NEWS

Tackling AMR, the Antimicrobial Resistance

Every year approximately 25,000 people in the EU and about 700,000 in the rest of the world die because of resistance against «antibiotics». What is this phenomenon? How is it possible? What is the EU doing to protect its citizens? What is the contribution of COMECE to counter it?

(Credit: M J Richardson)

The resistance against antibiotics, or Antimicrobial Resistance (AMR), is a worldwide growing phenomenon due to an overuse or an inappropriate use of antibiotics in human medicine, in animal healthcare, in livestock and in plant care, but also due to poor hygiene conditions in hospitals and health care.

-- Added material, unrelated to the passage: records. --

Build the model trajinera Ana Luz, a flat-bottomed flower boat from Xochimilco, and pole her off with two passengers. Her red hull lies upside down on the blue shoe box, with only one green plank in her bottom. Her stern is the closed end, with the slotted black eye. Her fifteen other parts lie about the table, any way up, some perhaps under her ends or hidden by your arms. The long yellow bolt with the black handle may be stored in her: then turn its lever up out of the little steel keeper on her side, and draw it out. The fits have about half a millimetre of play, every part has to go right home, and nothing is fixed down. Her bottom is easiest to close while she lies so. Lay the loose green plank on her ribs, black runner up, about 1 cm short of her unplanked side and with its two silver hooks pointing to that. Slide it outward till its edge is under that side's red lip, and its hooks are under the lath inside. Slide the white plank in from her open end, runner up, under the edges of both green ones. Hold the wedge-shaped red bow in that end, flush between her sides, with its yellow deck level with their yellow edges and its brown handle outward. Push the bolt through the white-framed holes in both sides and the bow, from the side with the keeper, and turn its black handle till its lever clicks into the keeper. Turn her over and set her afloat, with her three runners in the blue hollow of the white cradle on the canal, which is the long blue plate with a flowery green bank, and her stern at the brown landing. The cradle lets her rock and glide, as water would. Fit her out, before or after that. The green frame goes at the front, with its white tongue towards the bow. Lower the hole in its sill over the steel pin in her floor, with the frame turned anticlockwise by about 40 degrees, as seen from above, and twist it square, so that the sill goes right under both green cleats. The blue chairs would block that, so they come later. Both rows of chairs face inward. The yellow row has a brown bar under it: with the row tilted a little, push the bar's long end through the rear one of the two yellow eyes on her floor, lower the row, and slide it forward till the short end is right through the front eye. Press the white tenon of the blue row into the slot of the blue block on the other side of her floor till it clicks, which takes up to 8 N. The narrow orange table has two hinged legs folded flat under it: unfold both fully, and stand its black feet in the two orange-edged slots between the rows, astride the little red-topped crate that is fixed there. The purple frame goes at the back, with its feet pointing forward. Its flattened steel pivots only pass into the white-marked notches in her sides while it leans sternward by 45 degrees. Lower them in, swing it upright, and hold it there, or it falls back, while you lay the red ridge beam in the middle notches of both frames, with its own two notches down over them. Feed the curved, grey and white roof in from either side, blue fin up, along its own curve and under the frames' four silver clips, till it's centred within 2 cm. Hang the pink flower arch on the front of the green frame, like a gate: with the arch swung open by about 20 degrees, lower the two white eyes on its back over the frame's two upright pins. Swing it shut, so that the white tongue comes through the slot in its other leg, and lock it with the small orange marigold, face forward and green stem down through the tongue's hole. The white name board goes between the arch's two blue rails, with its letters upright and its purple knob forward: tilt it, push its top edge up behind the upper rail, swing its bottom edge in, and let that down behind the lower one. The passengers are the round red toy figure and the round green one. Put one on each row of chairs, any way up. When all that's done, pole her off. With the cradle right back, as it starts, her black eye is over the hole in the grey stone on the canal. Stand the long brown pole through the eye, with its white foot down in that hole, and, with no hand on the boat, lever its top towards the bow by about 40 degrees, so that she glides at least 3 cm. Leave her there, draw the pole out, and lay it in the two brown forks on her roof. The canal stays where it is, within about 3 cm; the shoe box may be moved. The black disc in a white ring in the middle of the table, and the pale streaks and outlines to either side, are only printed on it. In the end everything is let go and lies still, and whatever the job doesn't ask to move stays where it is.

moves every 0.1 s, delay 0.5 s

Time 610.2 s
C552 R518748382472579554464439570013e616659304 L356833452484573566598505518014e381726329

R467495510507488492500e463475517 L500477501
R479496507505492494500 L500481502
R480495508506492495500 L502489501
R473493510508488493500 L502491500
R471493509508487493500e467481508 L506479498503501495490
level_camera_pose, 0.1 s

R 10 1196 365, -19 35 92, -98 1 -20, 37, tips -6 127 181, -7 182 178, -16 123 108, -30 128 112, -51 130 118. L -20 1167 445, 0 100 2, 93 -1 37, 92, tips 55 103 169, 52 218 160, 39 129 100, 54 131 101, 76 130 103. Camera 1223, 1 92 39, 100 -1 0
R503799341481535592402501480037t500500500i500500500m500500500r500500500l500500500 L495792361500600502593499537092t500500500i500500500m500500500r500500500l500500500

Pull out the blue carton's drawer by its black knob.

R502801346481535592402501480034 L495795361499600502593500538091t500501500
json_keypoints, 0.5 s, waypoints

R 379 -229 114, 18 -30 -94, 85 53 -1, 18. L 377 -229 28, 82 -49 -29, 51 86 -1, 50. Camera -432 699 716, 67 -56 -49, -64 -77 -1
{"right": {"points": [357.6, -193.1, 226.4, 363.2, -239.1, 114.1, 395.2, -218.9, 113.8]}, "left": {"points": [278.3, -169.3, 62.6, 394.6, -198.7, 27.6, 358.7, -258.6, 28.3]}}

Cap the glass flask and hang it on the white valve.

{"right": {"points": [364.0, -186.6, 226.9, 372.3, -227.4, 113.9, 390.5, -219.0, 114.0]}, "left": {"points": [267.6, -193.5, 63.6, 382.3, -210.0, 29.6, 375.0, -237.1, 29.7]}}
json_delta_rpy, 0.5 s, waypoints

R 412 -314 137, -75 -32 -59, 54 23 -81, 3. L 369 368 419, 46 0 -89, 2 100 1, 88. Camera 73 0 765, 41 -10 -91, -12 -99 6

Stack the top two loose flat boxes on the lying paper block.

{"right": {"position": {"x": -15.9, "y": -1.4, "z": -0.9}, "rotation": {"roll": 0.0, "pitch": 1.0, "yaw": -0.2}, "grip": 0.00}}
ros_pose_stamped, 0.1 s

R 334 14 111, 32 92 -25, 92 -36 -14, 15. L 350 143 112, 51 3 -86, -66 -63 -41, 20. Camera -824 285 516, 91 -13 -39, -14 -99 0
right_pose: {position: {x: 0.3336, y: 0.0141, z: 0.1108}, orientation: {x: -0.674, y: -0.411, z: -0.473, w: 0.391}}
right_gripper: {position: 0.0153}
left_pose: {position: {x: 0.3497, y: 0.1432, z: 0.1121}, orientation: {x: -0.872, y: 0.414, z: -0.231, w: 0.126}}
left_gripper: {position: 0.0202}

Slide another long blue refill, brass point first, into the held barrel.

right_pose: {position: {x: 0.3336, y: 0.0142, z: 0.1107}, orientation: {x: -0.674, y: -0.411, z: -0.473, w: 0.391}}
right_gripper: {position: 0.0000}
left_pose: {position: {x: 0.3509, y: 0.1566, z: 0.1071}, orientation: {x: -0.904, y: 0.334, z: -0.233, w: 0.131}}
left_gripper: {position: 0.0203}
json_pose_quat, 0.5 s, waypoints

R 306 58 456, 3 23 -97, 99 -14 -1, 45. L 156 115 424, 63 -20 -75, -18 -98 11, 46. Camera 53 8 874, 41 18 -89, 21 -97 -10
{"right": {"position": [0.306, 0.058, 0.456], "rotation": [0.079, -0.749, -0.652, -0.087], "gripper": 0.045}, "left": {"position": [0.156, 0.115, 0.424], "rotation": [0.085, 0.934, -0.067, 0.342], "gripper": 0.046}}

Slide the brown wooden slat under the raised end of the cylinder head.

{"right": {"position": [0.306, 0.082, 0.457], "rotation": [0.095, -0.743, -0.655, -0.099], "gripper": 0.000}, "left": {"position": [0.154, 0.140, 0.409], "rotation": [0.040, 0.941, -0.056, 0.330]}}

AMR could seriously threaten medical treatment of humans and make appropriate treatment of serious illnesses (operations, chemotherapy etc.) very difficult or almost impossible, at least very expensive. The EU started to tackle the problem in 2006 by banning antibiotics as growth promoters in livestock. Other measures were taken, including a conference on the socio-economic aspects of AMR organised by the European Parliament and the new EU One Health Action Plan against AMR launched in 2017 by the European Commission.

As a major health care and education actor in the EU and at the global level, the Church is interested in analysing the phenomenon and tackling it. COMECE is actively monitoring the EU’s actions against AMR, addressing on the ethical implications from a Christian perspective and highlighting the need for concrete actions to make people aware of the right use of antibiotics in human health care.

In more occasions, COMECE urged the EU institutions to monitor the highly industrialized agriculture sector, where a high number of animals on limited space inveigle farmers to use antibiotics as prophylactic treatment to avoid animal diseases due to stress and overpopulation.

Together with other actors in the European Parliament and in Civil Society, COMECE will follow all dimensions of the phenomenon, trying to create deeper awareness of this problem and the necessity to tackle it within Church institutions.